1. Field of the Invention
The invention relates to storage systems and more specifically relates to host based software RAID storage management of a striped RAID volume where the stripe management is performed in a software driver module of a host system attached to the storage subsystem.
2. Discussion of Related Art
Redundant Arrays of Independent/Inexpensive Disks (RAID) systems are disk array storage systems designed to provide large amounts of data storage capacity, data redundancy for reliability, and fast access to stored data. RAID provides data redundancy to recover data from a failed disk drive and thereby improve reliability of the array. Although the disk array includes a plurality of disks, to the user the disk array is mapped by RAID management techniques to appear as one large, fast, reliable disk.
There are several different methods to implement RAID. RAID level 1 mirrors the stored data on two or more disks to assure reliable recovery of the data. RAID level 5 or 6 is a common architecture in which blocks of data are distributed (“striped”) across the disks in the array and a block (or multiple blocks) of redundancy information (e.g., parity) are also distributed over the disk drives with each “stripe” consisting of a number of data blocks and one or more corresponding redundancy (e.g., parity) blocks. Each block of the stripe resides on a corresponding disk drive.
RAID levels 5 and 6 may suffer I/O performance degradation due to the number of additional read and write operations required in data redundancy algorithms. Most high performance RAID storage systems therefore include a RAID controller with specialized hardware and circuits to assist in the parity computations and storage. Such RAID controllers are typically embedded within the storage subsystem but may also be implemented as specialized host bus adapters (“HBA”) integrated within a host computer system.

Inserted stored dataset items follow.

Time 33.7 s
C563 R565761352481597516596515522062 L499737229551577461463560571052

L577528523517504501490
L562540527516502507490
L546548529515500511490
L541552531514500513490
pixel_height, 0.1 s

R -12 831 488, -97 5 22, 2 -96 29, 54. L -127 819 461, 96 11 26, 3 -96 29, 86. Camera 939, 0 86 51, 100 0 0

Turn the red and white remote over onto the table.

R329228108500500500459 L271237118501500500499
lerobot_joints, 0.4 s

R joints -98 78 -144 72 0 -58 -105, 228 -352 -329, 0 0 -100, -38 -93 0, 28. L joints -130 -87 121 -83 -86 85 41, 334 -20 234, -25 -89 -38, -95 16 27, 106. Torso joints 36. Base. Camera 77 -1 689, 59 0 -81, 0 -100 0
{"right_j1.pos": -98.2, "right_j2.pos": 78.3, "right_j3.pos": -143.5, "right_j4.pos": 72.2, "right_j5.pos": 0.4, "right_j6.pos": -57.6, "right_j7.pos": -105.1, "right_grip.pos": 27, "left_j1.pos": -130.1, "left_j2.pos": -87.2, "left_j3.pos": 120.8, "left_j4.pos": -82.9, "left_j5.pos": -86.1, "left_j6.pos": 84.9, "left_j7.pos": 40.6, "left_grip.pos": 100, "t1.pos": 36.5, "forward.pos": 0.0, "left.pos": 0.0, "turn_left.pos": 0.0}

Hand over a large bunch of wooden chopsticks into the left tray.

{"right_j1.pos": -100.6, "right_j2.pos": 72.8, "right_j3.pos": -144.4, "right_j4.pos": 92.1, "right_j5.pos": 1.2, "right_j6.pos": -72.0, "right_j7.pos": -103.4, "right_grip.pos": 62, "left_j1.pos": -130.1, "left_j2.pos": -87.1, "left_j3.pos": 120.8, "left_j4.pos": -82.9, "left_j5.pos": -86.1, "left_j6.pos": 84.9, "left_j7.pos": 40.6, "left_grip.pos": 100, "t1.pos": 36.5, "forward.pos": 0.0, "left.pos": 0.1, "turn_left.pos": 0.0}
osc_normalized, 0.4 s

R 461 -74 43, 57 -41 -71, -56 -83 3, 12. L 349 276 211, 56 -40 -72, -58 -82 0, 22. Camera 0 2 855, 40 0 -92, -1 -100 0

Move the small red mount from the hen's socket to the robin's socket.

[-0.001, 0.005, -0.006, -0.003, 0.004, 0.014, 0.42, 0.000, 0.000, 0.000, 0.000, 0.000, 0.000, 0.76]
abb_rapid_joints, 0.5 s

In such a striped RAID system (e.g., RAID level 5 or 6) there are two common write methods implemented to write new data and associated new parity to the disk array. The two methods are the Full Stripe Write method and the Read-Modify-Write method also known as a partial stripe write method. If a write request indicates that only a portion of the data blocks in any stripe are to be updated then the Read-Modify-Write method is generally used to write the new data and to update the parity block of the associated stripe. The Read-Modify-Write method involves the steps of: 1) reading into local memory old data from the stripe corresponding to the blocks to be updated by operation of the write request, 2) reading into local memory the old parity data for the stripe, 3) performing an appropriate redundancy computation (e.g., a bit-wise Exclusive-Or (XOR) operation to generate parity) using the old data, old parity data, and the new data, to generate a new parity data block, and 4) writing the new data and the new parity data block to the proper data locations in the stripe. By contrast a Full Stripe Write operation provides all the data and redundancy blocks of a stripe to the disk drives in a single I/O operation thus saving the time required to read old data and old redundancy information for purposes of computing new redundancy information.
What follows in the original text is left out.